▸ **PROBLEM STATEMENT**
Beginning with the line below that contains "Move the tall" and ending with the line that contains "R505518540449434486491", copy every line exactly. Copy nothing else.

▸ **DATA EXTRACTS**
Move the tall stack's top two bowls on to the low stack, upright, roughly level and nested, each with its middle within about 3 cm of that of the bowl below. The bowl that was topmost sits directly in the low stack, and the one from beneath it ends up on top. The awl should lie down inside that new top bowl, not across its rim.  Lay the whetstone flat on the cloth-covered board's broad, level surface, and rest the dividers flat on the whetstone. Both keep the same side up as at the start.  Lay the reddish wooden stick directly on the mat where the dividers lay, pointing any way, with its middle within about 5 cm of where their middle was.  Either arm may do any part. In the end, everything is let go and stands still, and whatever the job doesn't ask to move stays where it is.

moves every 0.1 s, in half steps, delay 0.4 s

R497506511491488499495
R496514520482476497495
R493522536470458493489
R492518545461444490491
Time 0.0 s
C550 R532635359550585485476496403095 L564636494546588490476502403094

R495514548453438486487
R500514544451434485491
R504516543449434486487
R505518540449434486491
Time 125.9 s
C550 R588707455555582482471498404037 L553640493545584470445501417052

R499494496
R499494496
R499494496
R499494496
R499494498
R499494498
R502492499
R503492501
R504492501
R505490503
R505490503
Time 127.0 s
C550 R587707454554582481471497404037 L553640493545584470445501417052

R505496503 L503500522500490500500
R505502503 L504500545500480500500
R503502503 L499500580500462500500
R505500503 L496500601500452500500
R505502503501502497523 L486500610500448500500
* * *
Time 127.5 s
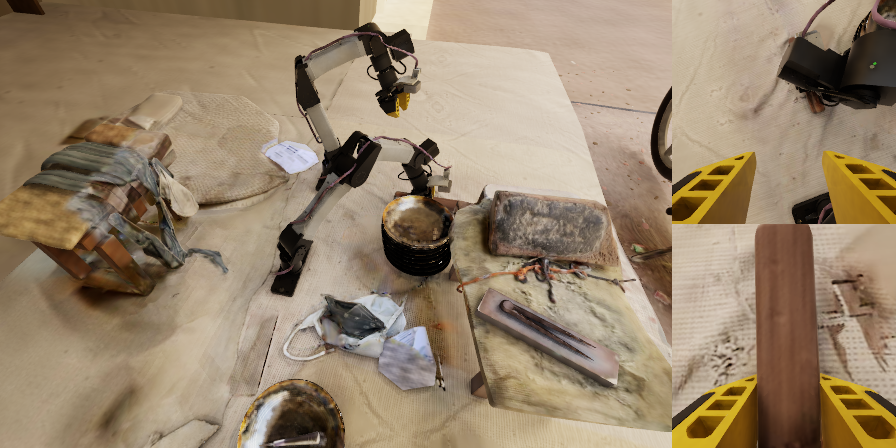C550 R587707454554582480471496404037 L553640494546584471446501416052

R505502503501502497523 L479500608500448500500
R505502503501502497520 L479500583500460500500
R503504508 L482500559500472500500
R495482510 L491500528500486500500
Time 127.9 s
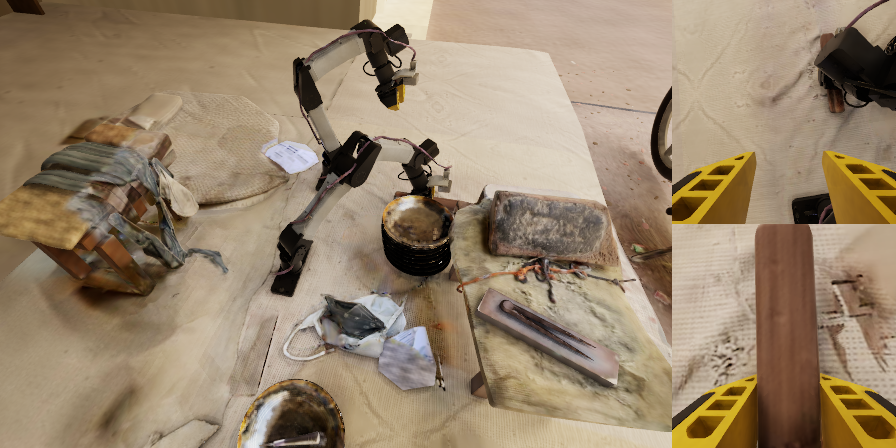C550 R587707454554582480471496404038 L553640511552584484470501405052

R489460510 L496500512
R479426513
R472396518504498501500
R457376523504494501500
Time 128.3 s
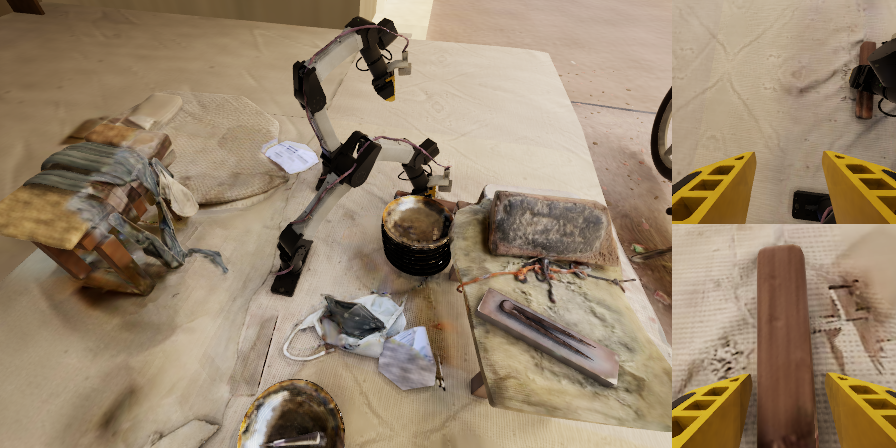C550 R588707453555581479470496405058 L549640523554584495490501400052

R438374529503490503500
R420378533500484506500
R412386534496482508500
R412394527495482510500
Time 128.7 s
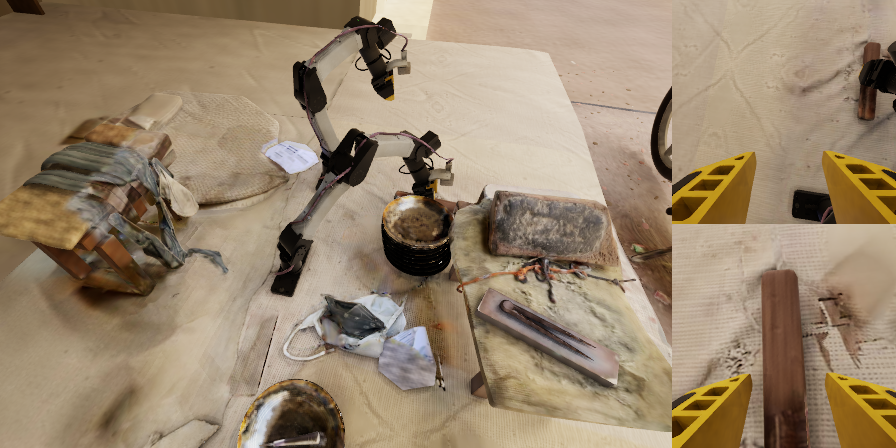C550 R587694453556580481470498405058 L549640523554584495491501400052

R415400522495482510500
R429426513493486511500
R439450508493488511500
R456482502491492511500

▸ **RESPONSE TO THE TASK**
Move the tall stack's top two bowls on to the low stack, upright, roughly level and nested, each with its middle within about 3 cm of that of the bowl below. The bowl that was topmost sits directly in the low stack, and the one from beneath it ends up on top. The awl should lie down inside that new top bowl, not across its rim.  Lay the whetstone flat on the cloth-covered board's broad, level surface, and rest the dividers flat on the whetstone. Both keep the same side up as at the start.  Lay the reddish wooden stick directly on the mat where the dividers lay, pointing any way, with its middle within about 5 cm of where their middle was.  Either arm may do any part. In the end, everything is let go and stands still, and whatever the job doesn't ask to move stays where it is.

moves every 0.1 s, in half steps, delay 0.4 s

R497506511491488499495
R496514520482476497495
R493522536470458493489
R492518545461444490491
Time 0.0 s
C550 R532635359550585485476496403095 L564636494546588490476502403094

R495514548453438486487
R500514544451434485491
R504516543449434486487
R505518540449434486491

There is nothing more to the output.